Чуковский, когда его детские вещи оказались под запретом, — решил иммунизировать себя от нападок. Он напечатал в «Литературной газете» статью, в которой заявлял, что его прежние вещи детские — никуда не годны, или в этом роде что-то, что он был в колхозе, видел, как строится новая Россия, — и отныне он будет писать о деревне, о новом строительстве, о социализме. Впрочем — это была не статья, а письмо Халатову1. Халатов сопроводил это письмо своим письмом, в котором говорил примерно так: вот знаменательный поворот — и все прочее, что полагается. Чуковскому выдал, таким образом, вексель. Вероятно, он полагал, что векселя этого достаточно. Но не тут-то было. Книжки его все-таки оставались под замком. Он мне говорил, что зав. в Ленгизе так-таки ему и заявил: когда будут обещанные колхозные вещи? Но колхозных вещей он писать не может. Он ограничился лишь очерком «Бобровка на Саре» — о детском санатории туберкулезном в Крыму. Там он славил коллективизм. Очень надоедал мне, чтобы статья шла в «Новом мире» как можно скорей. Я взял ее, не зная, что она ему необходима как свидетельство о благонадежности. Он сам проговорился: Халатов ждет этой статьи. Статья вышла2. Но он и здесь рассчитывал понапрасну. Ее недостаточно.

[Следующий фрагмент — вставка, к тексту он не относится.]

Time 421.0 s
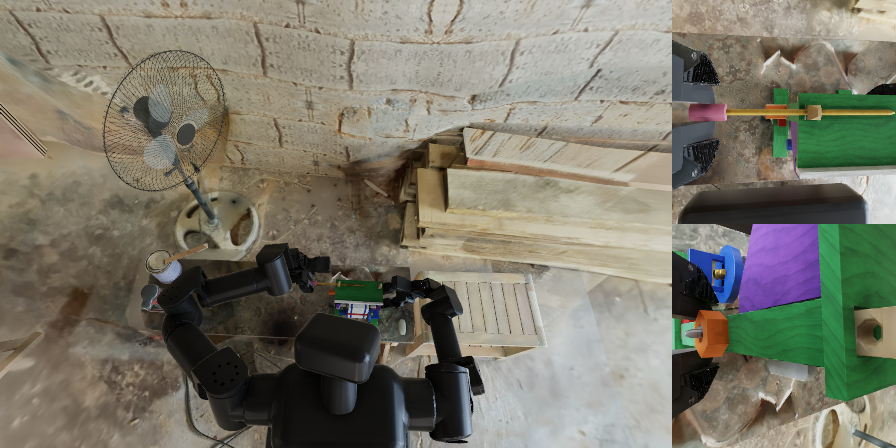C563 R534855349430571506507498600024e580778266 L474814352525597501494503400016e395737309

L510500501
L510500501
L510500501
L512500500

Он ходит к Демьяну, вообще втирается помаленьку. Производит впечатление. Соловьев заметил мне на нашей редколлегии: «Обаятельный человек! Очень интересный».

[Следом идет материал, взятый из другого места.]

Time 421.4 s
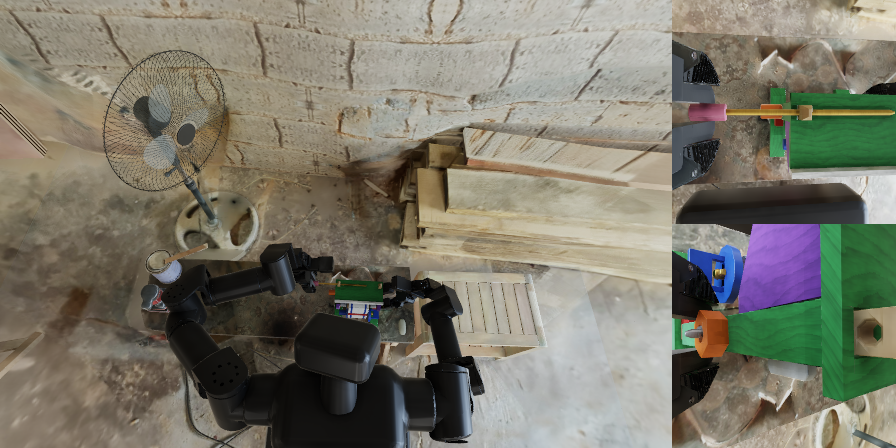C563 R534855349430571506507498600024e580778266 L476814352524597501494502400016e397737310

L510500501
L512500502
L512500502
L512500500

— Еще бы! — заметил я. — Как его любил Иосиф Гессен. Ведь был присяжным критиком «Речи»3.
Соловьеву это, очевидно, не было известно.
Чуковский отвратителен лестью и ложью. Если бы был менее льстив, его можно терпеть. Но как только раскусишь его — он становится невыносим. Хвалил мне в глаза мою статью, которую не читал. Да и на кой ему черт читать мои статьи?
Заходил я как-то к Пиксанову4. В разговоре о современной литературе я обнаружил, что он ничего не читает и не знает. Не читал Артема Веселого, Бабеля, Олешу. Не знает Багрицкого. Поразительно — до того чужда им современность. А ведь втираются, говорят левые слова. Левые из левых.